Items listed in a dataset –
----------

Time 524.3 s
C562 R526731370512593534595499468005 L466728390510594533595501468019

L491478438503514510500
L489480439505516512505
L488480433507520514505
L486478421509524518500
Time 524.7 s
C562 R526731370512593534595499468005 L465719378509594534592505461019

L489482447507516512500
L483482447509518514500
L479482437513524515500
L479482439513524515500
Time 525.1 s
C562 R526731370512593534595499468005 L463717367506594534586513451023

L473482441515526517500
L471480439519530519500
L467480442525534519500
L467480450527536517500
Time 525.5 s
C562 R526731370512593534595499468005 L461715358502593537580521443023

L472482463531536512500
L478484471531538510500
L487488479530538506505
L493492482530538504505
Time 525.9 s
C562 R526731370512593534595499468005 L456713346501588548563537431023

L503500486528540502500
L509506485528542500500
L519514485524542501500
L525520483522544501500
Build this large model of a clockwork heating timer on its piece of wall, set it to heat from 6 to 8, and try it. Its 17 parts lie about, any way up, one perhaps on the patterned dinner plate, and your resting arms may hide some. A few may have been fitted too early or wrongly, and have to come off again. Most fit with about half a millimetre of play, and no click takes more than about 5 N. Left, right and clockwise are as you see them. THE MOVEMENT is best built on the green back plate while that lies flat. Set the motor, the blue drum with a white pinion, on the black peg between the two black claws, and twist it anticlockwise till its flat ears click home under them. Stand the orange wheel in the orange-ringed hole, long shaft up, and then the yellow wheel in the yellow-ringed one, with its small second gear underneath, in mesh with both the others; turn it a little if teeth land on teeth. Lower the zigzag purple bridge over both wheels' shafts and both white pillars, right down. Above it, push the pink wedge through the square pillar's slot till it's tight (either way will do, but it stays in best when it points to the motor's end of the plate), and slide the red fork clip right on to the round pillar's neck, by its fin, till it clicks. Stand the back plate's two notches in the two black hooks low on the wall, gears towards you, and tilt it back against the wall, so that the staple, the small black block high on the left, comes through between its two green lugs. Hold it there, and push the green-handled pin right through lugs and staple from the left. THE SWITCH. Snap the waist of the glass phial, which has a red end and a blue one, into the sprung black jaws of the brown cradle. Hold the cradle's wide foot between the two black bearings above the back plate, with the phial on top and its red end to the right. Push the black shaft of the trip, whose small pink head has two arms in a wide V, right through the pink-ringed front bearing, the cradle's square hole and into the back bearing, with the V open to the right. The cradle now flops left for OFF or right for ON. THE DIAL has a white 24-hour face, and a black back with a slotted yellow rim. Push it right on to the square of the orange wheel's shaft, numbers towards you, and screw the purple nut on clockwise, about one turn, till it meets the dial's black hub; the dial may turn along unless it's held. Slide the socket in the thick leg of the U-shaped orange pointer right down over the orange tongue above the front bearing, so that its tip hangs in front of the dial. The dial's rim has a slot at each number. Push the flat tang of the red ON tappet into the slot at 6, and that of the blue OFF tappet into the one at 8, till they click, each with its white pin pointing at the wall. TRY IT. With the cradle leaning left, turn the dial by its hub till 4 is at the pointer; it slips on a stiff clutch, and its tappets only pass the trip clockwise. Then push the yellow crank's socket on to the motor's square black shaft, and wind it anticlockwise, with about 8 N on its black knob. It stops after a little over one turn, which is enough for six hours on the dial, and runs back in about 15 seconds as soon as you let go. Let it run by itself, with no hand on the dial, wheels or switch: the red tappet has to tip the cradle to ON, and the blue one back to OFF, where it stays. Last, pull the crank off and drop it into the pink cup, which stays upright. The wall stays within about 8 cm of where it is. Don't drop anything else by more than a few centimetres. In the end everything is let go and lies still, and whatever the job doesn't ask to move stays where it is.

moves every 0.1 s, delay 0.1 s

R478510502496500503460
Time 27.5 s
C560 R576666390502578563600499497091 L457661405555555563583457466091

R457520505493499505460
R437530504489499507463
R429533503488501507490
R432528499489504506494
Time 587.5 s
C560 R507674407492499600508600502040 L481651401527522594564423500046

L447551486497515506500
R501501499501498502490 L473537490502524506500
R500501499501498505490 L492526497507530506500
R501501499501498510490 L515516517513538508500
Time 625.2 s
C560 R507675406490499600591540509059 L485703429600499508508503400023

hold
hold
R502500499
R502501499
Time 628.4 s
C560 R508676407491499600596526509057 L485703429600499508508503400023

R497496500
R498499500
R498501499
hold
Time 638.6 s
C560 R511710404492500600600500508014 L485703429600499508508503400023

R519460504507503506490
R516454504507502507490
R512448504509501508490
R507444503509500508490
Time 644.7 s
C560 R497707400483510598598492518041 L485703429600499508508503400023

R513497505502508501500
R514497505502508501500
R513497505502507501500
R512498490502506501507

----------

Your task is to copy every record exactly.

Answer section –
Time 524.3 s
C562 R526731370512593534595499468005 L466728390510594533595501468019

L491478438503514510500
L489480439505516512505
L488480433507520514505
L486478421509524518500
Time 524.7 s
C562 R526731370512593534595499468005 L465719378509594534592505461019

L489482447507516512500
L483482447509518514500
L479482437513524515500
L479482439513524515500
Time 525.1 s
C562 R526731370512593534595499468005 L463717367506594534586513451023

L473482441515526517500
L471480439519530519500
L467480442525534519500
L467480450527536517500
Time 525.5 s
C562 R526731370512593534595499468005 L461715358502593537580521443023

L472482463531536512500
L478484471531538510500
L487488479530538506505
L493492482530538504505
Time 525.9 s
C562 R526731370512593534595499468005 L456713346501588548563537431023

L503500486528540502500
L509506485528542500500
L519514485524542501500
L525520483522544501500
Build this large model of a clockwork heating timer on its piece of wall, set it to heat from 6 to 8, and try it. Its 17 parts lie about, any way up, one perhaps on the patterned dinner plate, and your resting arms may hide some. A few may have been fitted too early or wrongly, and have to come off again. Most fit with about half a millimetre of play, and no click takes more than about 5 N. Left, right and clockwise are as you see them. THE MOVEMENT is best built on the green back plate while that lies flat. Set the motor, the blue drum with a white pinion, on the black peg between the two black claws, and twist it anticlockwise till its flat ears click home under them. Stand the orange wheel in the orange-ringed hole, long shaft up, and then the yellow wheel in the yellow-ringed one, with its small second gear underneath, in mesh with both the others; turn it a little if teeth land on teeth. Lower the zigzag purple bridge over both wheels' shafts and both white pillars, right down. Above it, push the pink wedge through the square pillar's slot till it's tight (either way will do, but it stays in best when it points to the motor's end of the plate), and slide the red fork clip right on to the round pillar's neck, by its fin, till it clicks. Stand the back plate's two notches in the two black hooks low on the wall, gears towards you, and tilt it back against the wall, so that the staple, the small black block high on the left, comes through between its two green lugs. Hold it there, and push the green-handled pin right through lugs and staple from the left. THE SWITCH. Snap the waist of the glass phial, which has a red end and a blue one, into the sprung black jaws of the brown cradle. Hold the cradle's wide foot between the two black bearings above the back plate, with the phial on top and its red end to the right. Push the black shaft of the trip, whose small pink head has two arms in a wide V, right through the pink-ringed front bearing, the cradle's square hole and into the back bearing, with the V open to the right. The cradle now flops left for OFF or right for ON. THE DIAL has a white 24-hour face, and a black back with a slotted yellow rim. Push it right on to the square of the orange wheel's shaft, numbers towards you, and screw the purple nut on clockwise, about one turn, till it meets the dial's black hub; the dial may turn along unless it's held. Slide the socket in the thick leg of the U-shaped orange pointer right down over the orange tongue above the front bearing, so that its tip hangs in front of the dial. The dial's rim has a slot at each number. Push the flat tang of the red ON tappet into the slot at 6, and that of the blue OFF tappet into the one at 8, till they click, each with its white pin pointing at the wall. TRY IT. With the cradle leaning left, turn the dial by its hub till 4 is at the pointer; it slips on a stiff clutch, and its tappets only pass the trip clockwise. Then push the yellow crank's socket on to the motor's square black shaft, and wind it anticlockwise, with about 8 N on its black knob. It stops after a little over one turn, which is enough for six hours on the dial, and runs back in about 15 seconds as soon as you let go. Let it run by itself, with no hand on the dial, wheels or switch: the red tappet has to tip the cradle to ON, and the blue one back to OFF, where it stays. Last, pull the crank off and drop it into the pink cup, which stays upright. The wall stays within about 8 cm of where it is. Don't drop anything else by more than a few centimetres. In the end everything is let go and lies still, and whatever the job doesn't ask to move stays where it is.

moves every 0.1 s, delay 0.1 s

R478510502496500503460
Time 27.5 s
C560 R576666390502578563600499497091 L457661405555555563583457466091

R457520505493499505460
R437530504489499507463
R429533503488501507490
R432528499489504506494
Time 587.5 s
C560 R507674407492499600508600502040 L481651401527522594564423500046

L447551486497515506500
R501501499501498502490 L473537490502524506500
R500501499501498505490 L492526497507530506500
R501501499501498510490 L515516517513538508500
Time 625.2 s
C560 R507675406490499600591540509059 L485703429600499508508503400023

hold
hold
R502500499
R502501499
Time 628.4 s
C560 R508676407491499600596526509057 L485703429600499508508503400023

R497496500
R498499500
R498501499
hold
Time 638.6 s
C560 R511710404492500600600500508014 L485703429600499508508503400023

R519460504507503506490
R516454504507502507490
R512448504509501508490
R507444503509500508490
Time 644.7 s
C560 R497707400483510598598492518041 L485703429600499508508503400023

R513497505502508501500
R514497505502508501500
R513497505502507501500
R512498490502506501507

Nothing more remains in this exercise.